By Yasin Ebrahim
Investing.com – The dollar is set to end the month sharply higher Thursday, riding a wave of positive headwinds including expectations for Treasury yields to continue their advance into year-end as the Federal Reserve prepares to tighten monetary policy.
The U.S. dollar index, which measures the greenback against a trade-weighted basket of six major currencies, rose by 0.59% to 94.33, to its highest level since November last year.
“Keep an eye on the USD index … the base this currency is building has been very impressive, and it implies we could continue to see dollar strength in the coming months,” Janney Montgomery Scott said.
The greenback has been supported by a sharp increase in Treasury yields amid an increase in real rates.
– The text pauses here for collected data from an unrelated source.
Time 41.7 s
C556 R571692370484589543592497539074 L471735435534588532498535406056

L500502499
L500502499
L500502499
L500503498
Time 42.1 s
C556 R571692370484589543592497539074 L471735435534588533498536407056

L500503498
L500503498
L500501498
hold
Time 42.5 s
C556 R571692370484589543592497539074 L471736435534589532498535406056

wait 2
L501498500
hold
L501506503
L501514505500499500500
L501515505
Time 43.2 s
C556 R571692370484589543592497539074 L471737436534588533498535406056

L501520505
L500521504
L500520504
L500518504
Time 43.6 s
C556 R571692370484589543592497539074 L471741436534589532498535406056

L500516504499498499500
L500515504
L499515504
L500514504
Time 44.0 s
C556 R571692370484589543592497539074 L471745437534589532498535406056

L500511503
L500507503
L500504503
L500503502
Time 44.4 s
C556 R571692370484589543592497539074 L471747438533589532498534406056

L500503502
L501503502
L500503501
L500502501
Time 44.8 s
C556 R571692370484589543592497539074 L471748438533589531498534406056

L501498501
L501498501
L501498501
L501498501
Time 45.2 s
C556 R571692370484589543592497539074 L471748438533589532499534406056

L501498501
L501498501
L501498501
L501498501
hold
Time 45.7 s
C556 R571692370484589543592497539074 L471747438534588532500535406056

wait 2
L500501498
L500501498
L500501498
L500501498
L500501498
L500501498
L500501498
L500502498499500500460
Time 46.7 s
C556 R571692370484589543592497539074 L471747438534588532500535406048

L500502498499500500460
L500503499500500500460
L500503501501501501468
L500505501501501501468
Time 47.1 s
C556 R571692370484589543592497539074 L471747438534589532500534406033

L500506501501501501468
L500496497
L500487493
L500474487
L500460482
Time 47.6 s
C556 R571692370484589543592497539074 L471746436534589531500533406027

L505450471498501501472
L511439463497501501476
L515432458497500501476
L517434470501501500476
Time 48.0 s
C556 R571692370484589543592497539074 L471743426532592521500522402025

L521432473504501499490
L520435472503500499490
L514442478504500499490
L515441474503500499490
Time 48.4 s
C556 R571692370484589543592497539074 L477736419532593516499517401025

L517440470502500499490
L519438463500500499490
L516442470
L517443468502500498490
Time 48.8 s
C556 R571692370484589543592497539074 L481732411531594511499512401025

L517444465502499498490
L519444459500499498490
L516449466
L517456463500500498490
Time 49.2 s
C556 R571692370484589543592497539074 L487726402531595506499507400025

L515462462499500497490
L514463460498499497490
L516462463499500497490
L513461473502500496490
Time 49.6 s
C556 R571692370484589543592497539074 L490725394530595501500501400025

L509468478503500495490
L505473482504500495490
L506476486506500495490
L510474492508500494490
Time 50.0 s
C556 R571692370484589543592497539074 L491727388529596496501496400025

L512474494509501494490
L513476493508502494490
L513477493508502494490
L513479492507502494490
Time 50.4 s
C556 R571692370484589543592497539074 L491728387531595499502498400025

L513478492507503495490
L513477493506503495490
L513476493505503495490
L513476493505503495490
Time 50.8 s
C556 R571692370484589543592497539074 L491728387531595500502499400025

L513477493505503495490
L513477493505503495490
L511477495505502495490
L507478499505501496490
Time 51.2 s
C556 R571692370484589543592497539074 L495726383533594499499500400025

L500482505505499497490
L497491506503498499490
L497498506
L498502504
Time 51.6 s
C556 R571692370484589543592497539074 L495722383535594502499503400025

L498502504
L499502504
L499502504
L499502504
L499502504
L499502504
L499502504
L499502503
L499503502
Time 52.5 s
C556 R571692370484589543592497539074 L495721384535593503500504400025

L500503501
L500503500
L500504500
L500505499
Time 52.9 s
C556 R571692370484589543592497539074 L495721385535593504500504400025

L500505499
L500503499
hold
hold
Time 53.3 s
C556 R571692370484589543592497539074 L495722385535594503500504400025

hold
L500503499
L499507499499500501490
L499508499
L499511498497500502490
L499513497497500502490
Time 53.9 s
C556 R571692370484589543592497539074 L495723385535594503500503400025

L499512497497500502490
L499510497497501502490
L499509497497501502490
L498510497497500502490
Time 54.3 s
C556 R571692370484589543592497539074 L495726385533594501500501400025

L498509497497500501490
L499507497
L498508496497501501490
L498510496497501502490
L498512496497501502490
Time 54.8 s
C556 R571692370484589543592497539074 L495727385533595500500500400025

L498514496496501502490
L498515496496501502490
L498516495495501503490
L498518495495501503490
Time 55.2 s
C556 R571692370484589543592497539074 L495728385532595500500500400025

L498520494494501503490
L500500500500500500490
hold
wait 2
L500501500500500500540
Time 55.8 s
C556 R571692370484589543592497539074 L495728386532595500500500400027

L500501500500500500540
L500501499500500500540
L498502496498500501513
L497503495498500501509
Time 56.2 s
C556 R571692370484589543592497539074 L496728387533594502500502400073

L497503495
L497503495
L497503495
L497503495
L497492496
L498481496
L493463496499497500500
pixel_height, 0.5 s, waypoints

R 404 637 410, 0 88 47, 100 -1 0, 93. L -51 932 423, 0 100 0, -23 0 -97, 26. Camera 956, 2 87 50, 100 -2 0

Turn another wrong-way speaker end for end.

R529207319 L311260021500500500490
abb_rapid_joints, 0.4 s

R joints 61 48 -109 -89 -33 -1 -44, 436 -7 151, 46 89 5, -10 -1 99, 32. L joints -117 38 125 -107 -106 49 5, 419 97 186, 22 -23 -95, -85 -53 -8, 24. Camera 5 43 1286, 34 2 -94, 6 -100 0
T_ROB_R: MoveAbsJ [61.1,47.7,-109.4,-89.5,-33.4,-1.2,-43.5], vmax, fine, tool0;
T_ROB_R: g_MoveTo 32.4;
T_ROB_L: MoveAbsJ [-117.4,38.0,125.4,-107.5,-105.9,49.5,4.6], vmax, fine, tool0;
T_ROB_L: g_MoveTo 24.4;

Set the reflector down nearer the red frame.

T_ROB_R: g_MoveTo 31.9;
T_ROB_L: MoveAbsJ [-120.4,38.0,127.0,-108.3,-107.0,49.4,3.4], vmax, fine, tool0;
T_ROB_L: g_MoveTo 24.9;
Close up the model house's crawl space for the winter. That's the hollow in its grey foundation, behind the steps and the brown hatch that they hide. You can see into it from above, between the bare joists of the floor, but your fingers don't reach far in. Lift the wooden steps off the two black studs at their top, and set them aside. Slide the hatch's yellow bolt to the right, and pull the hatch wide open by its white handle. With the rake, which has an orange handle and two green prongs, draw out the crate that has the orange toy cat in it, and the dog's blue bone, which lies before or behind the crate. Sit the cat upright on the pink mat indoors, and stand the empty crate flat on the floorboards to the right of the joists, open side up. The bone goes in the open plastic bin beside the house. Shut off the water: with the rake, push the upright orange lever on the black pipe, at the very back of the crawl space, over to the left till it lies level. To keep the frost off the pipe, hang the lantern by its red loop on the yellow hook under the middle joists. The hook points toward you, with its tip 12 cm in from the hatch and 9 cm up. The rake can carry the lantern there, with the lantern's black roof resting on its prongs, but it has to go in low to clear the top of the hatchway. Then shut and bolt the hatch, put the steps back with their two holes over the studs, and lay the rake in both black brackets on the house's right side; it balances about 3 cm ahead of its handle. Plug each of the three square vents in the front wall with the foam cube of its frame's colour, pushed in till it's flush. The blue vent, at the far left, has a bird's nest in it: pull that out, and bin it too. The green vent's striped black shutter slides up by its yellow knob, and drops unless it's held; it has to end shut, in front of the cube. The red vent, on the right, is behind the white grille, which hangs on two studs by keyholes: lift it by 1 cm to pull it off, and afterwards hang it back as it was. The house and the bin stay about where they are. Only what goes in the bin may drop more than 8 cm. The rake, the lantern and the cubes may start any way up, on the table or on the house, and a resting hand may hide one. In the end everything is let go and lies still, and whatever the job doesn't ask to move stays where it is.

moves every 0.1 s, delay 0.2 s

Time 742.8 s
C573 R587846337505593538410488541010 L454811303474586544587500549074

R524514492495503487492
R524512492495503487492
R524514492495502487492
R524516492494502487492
“US interest rates have moved sharply higher during the past two weeks, driven almost entirely by real rates,” Goldman Sachs (NYSE:GS) said in a note.
Since September 15, the real 10-year U.S. Treasury yield has increased by 20 basis points to 0.85%.
The trend of higher rates is expected to continue as inflation continues to pick up pace and the Federal Reserve is set to begin tightening monetary policy.
“Given the low-yielder prevalence of Europe and the Yen in (dollar index) DXY weightings, expect the short-end story to keep DXY bid,” ING said in a recent note.